Upon Andreas' inauguration to the Lutheran ministry, the churchly commissions of Andreas came to include - among other things - the heading of congregations of the parishes of Kulla and Holm in the Lagunda Hundred in Uppland, Sweden.

Andreas Hackzelius became the first rector – head of a congregation – to oversee the newly constructed Church of Holm, erected in 1678 in the Parish of Holm, between Lårstaviken and Gorran in Mälaren, 17 km north of Bålsta, in the municipality of Enköping in Uppland, Sweden.

The new church was closely connected with the nearby Sjöö Castle (modern spelling: Sjö), which was built at the same time with the church. The construction work of the castle lasted from 1669 until 1679. The castle was owned by a patron (Latin: patrōnus) of the church, the Marshal of the Realm of Sweden Johan Gabriel Stenbock (1640–1705), one of the most powerful people in Sweden in the 17th century.

In the 17th century, the patronage of the Church of Holm consisted of high-ranking statesmen, clergymen, military officers as well as royal and other high noble friends and family members of Stenbock. In a 17th-century letter remaining, the Queen of Sweden Christina (1626–1689) compliments and thanks Rector Andreas Hackzelius for a church service and sermon given by him.

==Marriage==

The Hackzell family name derives from the Hacksta family estate, located in Hacksta, Uppland in Sweden. On 28 October 1671 Andreas Hackzelius married Brita Mårtensdotter Hörling (1649–1710) from Stockholm, Sweden. The couple had a son - their only child -, Mårten Hacksell (1674–1725), who became a commander and a chief enforcement officer (Swedish: kronofogde) for the Swedish crown.

Through Mårten Hackzell and his offspring, the Hackzell family spread to Norrland and Finland. Mårten's son Anders Hackzell (1705-1757) followed in Mårten's footsteps as a chief enforcement officer for the Swedish crown, becoming also a well-known cartographer and mapper.
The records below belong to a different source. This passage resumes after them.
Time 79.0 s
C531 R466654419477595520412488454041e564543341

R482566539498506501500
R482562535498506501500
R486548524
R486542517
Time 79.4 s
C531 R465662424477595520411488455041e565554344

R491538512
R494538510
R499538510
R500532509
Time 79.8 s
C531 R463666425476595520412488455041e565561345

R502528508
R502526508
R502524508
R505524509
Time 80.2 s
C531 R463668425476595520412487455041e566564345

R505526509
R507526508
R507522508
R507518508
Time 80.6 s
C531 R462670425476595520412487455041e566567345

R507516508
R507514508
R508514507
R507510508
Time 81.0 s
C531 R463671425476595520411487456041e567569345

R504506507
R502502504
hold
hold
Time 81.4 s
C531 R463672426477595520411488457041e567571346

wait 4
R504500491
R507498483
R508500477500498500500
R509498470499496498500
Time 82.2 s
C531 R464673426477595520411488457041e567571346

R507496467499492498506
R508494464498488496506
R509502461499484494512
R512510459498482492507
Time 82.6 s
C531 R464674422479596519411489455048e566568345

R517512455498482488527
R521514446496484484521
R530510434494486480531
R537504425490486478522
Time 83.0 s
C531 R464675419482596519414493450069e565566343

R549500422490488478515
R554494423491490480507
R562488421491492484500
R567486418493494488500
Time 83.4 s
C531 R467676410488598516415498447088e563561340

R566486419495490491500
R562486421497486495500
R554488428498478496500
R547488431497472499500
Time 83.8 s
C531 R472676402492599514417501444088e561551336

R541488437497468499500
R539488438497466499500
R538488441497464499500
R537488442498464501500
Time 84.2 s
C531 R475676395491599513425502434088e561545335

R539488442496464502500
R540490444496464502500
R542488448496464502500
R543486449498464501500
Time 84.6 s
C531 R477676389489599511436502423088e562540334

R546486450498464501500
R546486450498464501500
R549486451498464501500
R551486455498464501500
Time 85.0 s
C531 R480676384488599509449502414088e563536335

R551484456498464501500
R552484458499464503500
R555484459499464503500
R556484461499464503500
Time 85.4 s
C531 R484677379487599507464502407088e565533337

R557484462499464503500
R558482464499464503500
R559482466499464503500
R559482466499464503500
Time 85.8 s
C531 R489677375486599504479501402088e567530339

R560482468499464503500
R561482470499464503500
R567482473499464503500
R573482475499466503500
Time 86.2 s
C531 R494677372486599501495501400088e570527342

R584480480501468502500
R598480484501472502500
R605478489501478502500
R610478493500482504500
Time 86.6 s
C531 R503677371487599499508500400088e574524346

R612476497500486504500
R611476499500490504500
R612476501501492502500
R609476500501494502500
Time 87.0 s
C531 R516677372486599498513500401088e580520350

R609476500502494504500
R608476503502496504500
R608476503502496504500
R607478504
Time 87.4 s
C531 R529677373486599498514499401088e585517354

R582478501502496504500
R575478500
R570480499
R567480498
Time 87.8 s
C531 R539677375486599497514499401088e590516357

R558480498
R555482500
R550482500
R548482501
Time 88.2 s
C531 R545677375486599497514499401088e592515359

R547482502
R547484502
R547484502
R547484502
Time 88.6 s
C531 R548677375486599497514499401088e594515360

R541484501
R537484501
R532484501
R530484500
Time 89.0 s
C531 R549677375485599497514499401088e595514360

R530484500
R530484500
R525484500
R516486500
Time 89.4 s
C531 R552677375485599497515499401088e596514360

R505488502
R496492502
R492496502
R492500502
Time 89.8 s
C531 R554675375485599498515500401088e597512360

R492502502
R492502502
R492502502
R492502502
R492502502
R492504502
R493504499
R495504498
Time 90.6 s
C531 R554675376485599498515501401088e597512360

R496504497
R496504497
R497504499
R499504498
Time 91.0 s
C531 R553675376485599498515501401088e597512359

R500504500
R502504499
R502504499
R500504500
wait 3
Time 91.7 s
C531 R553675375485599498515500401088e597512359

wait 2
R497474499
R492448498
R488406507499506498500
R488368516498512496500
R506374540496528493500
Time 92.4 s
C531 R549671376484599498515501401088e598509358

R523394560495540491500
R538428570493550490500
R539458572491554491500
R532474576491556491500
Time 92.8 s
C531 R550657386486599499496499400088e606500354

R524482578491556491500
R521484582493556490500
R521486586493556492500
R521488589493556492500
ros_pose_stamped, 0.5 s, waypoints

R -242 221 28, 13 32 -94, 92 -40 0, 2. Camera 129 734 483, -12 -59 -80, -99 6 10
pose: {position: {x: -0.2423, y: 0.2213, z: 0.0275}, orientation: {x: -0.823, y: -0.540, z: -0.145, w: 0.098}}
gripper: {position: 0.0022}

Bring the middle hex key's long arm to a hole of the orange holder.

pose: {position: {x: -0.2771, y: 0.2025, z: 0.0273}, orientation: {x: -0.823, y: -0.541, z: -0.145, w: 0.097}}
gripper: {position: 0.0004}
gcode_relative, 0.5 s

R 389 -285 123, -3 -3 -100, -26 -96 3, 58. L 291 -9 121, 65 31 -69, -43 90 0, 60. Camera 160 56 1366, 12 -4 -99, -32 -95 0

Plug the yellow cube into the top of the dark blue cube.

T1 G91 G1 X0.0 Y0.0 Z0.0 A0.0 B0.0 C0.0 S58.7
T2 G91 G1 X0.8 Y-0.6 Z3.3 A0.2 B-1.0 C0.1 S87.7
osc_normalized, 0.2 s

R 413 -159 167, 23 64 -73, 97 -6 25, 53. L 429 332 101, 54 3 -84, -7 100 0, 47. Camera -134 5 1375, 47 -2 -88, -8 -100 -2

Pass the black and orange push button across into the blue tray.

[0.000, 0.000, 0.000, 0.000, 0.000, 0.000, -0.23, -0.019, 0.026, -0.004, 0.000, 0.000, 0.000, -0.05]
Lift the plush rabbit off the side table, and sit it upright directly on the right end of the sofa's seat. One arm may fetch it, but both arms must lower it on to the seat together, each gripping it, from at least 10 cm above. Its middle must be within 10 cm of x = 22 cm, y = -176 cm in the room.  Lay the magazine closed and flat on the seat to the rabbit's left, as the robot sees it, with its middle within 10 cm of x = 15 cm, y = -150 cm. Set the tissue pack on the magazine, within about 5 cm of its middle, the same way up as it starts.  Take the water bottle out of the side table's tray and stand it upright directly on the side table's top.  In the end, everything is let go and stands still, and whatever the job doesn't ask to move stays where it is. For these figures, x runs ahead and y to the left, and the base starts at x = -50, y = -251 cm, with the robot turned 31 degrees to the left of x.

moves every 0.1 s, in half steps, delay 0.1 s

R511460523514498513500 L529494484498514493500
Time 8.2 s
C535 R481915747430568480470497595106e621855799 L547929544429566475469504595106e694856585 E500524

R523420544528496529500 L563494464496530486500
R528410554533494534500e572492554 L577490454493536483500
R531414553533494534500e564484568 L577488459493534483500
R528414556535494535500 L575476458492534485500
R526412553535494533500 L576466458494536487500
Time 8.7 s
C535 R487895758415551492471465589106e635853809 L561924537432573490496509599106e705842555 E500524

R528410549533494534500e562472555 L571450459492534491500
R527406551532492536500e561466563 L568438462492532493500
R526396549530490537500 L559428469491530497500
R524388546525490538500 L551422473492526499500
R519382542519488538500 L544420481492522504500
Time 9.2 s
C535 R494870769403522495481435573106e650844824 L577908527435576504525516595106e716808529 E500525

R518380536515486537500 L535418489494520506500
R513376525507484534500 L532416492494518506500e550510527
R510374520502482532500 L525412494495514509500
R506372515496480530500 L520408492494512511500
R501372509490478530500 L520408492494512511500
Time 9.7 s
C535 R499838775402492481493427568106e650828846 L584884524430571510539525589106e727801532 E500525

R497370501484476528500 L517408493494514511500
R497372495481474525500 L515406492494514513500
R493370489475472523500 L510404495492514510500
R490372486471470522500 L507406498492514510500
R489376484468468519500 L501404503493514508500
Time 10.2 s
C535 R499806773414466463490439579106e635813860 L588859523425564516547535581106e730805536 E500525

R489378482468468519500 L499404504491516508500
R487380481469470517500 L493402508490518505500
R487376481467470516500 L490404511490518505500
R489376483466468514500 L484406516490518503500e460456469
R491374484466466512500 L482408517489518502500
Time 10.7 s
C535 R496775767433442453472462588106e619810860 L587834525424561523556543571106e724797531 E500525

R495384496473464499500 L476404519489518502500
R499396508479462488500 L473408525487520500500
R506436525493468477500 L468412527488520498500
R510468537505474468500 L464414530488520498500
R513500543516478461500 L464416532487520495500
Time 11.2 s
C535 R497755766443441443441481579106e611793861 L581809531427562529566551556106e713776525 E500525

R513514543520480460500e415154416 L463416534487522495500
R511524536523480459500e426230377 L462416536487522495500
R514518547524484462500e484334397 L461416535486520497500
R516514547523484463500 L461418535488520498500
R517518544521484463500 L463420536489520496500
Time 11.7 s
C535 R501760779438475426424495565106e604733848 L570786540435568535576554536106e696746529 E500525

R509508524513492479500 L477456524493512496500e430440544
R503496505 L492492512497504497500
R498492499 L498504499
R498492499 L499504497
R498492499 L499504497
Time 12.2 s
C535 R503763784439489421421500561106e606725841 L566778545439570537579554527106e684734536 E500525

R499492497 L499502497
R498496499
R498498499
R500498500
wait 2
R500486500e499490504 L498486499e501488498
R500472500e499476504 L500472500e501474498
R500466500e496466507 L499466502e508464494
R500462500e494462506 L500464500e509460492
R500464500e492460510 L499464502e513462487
Andreas Hackzelius died on 7 July 1681 in Uppland, Sweden. Among his best-known descendants is the World-War-II-period Prime Minister of Finland Antti Hackzell (1881–1946).

==Sources==
- Sjöö slott: Nicodemus Tessin d.ä. och Johan Gabriel Stenbock som aktörer vid ett stormaktstida slottsbygge, Johan Eriksson & Peter Liljenstolpe, Uppsala, 2001. ISBN 91-506-1514-9.
- Kulla kyrka, Rune Norberg, Upplands kyrkor, Stiftsrådet i Uppsala, 1952. (Vol. 4, chapter 49)
- Kulla och Hjälsta kyrkor: Lagunda härad, Uppland band XII:1, Ann Catherine Bonnier and Robert Bennett, Stockholm: Almqvist & Wiksell, 1970, Sveriges kyrkor ("Churches of Sweden"), Uppland.
- Våra kyrkor, Klarkullens förlag, Västervik, 1990, ISBN 91-971561-0-8.
- Vägvisare till kyrkorna i Uppsala län, pages 105-106, Karin Blent (editor), Länsstyrelsen i Uppsala län, 1997, ISBN 91-85618-54-3.
- Slott och herresäten i Sverige – Uppland (II).
- Svenska slott och herrgårdar – by Fredric Bedoire.
- Svenska män och kvinnor – by Bonniers förlag, 1954.
- Svensk uppslagsbok – a Swedish encyclopedia published between 1929 and 1955 in two editions.
- Det medeltida Sverige 1:6 ("The Medieval Sweden").
- Slottsguiden ("Castle Guide") by slottsguiden.info.
- Vapenbok ("Book of Coats of Arm") by passagen.se.